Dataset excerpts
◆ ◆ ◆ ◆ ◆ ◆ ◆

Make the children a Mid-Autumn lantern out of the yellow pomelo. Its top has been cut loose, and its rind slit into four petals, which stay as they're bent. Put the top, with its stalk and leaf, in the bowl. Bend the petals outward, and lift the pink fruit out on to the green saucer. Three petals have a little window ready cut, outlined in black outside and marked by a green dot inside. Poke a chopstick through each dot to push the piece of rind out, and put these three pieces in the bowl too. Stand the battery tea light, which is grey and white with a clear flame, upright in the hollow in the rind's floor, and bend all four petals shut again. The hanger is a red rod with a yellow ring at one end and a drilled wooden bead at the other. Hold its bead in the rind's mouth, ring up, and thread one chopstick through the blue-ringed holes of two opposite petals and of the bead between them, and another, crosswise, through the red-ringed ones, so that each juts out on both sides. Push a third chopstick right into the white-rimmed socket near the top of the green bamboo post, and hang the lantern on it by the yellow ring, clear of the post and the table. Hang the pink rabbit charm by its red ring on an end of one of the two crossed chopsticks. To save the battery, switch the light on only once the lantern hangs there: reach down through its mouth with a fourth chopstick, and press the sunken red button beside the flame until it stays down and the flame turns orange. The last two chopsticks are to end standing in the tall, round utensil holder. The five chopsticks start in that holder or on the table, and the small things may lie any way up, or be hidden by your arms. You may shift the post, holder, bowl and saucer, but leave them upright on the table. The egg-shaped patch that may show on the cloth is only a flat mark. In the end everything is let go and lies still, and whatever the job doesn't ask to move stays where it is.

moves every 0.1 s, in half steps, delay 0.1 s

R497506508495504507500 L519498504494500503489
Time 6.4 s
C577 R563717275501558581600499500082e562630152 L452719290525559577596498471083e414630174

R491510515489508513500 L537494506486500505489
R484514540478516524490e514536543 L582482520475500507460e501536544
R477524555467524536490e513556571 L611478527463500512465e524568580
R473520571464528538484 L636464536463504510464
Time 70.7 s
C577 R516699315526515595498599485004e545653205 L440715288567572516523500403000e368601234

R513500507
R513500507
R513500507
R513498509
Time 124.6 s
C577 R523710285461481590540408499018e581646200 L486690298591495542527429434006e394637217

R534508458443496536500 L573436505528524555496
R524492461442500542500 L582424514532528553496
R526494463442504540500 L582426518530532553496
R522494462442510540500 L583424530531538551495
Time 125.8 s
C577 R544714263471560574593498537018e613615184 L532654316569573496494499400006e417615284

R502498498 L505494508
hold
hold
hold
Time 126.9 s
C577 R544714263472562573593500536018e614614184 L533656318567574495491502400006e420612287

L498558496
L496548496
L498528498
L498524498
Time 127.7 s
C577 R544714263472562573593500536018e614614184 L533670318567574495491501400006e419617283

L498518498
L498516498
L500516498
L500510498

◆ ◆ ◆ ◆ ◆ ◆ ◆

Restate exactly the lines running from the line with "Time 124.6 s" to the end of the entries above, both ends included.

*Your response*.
Time 124.6 s
C577 R523710285461481590540408499018e581646200 L486690298591495542527429434006e394637217

R534508458443496536500 L573436505528524555496
R524492461442500542500 L582424514532528553496
R526494463442504540500 L582426518530532553496
R522494462442510540500 L583424530531538551495
Time 125.8 s
C577 R544714263471560574593498537018e613615184 L532654316569573496494499400006e417615284

R502498498 L505494508
hold
hold
hold
Time 126.9 s
C577 R544714263472562573593500536018e614614184 L533656318567574495491502400006e420612287

L498558496
L496548496
L498528498
L498524498
Time 127.7 s
C577 R544714263472562573593500536018e614614184 L533670318567574495491501400006e419617283

L498518498
L498516498
L500516498
L500510498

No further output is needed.